By July, as the number of deaths continued to fall, PHE reported significantly more deaths than those collated weekly by the Office for National Statistics from death certificates. Concerns were raised – by the Centre for Evidence-Based Medicine and others – that PHE's figures were over-estimates, since they included anyone who had a positive COVID-19 test, no matter how long ago. On 12 August it was agreed to publish the numbers of deaths within 28 days of a positive test, as was already done by other UK administrations. The cumulative total was recalculated as 41,329, a 12% decrease. John Newton, a PHE director, wrote that the method established in April was designed to avoid undercounting, and that PHE always intended to review the approach as the pandemic progressed.

=== Handling of test results ===
On 2 October 2020, it was realised that almost 16,000 COVID-19 test results received by PHE from commercial laboratories since 25 September had not been loaded into dashboards or passed to the outsourced Test and Trace operation (notifications of test results to individuals were not affected). PHE retrieved the missing results after determining that the cause was ill-thought-out use of Microsoft's Excel software. Matt Hancock, Health Secretary, said in Parliament that the error "should never have happened". The following month, economists at the University of Warwick estimated that the delayed contact tracing led to more than 125,000 additional infections and 1,500 deaths, although PHE disputed their findings.

==Criticism and other published comment==
Public Health England has been criticised for downplaying mental health within its overall resourcing and agenda; in 2011 the Royal College of Psychiatrists, commenting on the plan to create PHE, stated its concern that there appeared to be "few, or no, commitments or resources within either the Department of Health or Public Health England to take the public mental health agenda forward".

The agency was criticised by Professor Martin McKee in January 2014. He said that continuing health inequalities among London boroughs were a scandal, and claimed coalition reforms had left it unclear who was supposed to analyse health data and tackle the problems highlighted.

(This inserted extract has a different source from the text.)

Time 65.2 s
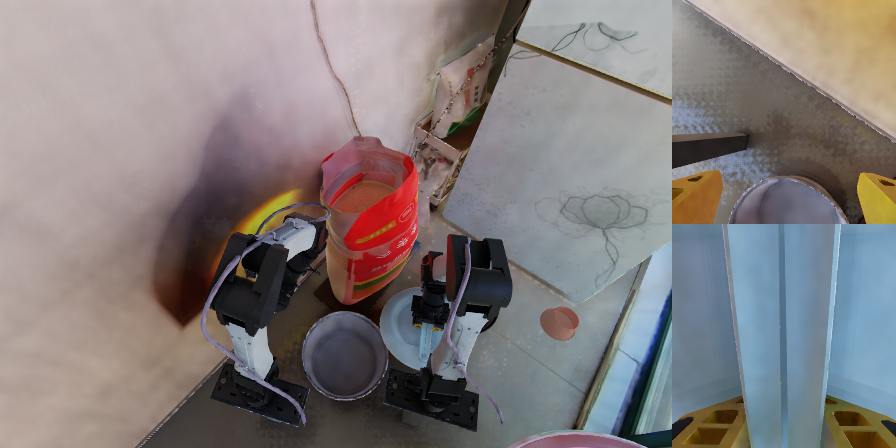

The agency was criticised by The Lancet for allegedly using weak evidence in a review of electronic cigarettes to endorse an estimate that e-cigarette use is 95% less hazardous than smoking: "it is on this extraordinarily flimsy foundation that PHE based the major conclusion and message of its report" ... this "raises serious questions not only about the conclusions of the PHE report, but also about the quality of the agency's peer review process." Authors of the PHE report subsequently published a document clarifying that their endorsement of the 95% claim did not stand on the single study criticised in The Lancet, but on their broad review of toxicological evidence. The agency has also been criticised for "serious questions about transparency and conflicts of interest" regarding this review, that PHE's response "did not even begin to address the various relationships and funding connections" in question, and that this "adds to questions about the credibility of the organisation's advice". Scientific evidence accumulated since has cast further doubt on PHE's claim.

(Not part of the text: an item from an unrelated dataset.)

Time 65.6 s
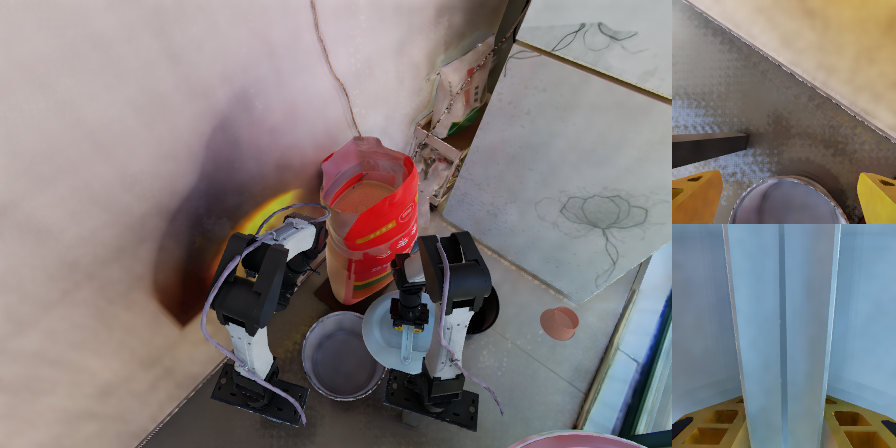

A 2017 question in the House of Lords revealed that a position underpinning UK Government policy, namely "that well run and regulated modern municipal waste incinerators are not a significant risk to public health remains valid", was asserted in advance of the results having been obtained from a study commissioned by Public Health England to answer the question whether municipal waste incinerators did, in fact, constitute a significant risk to public health.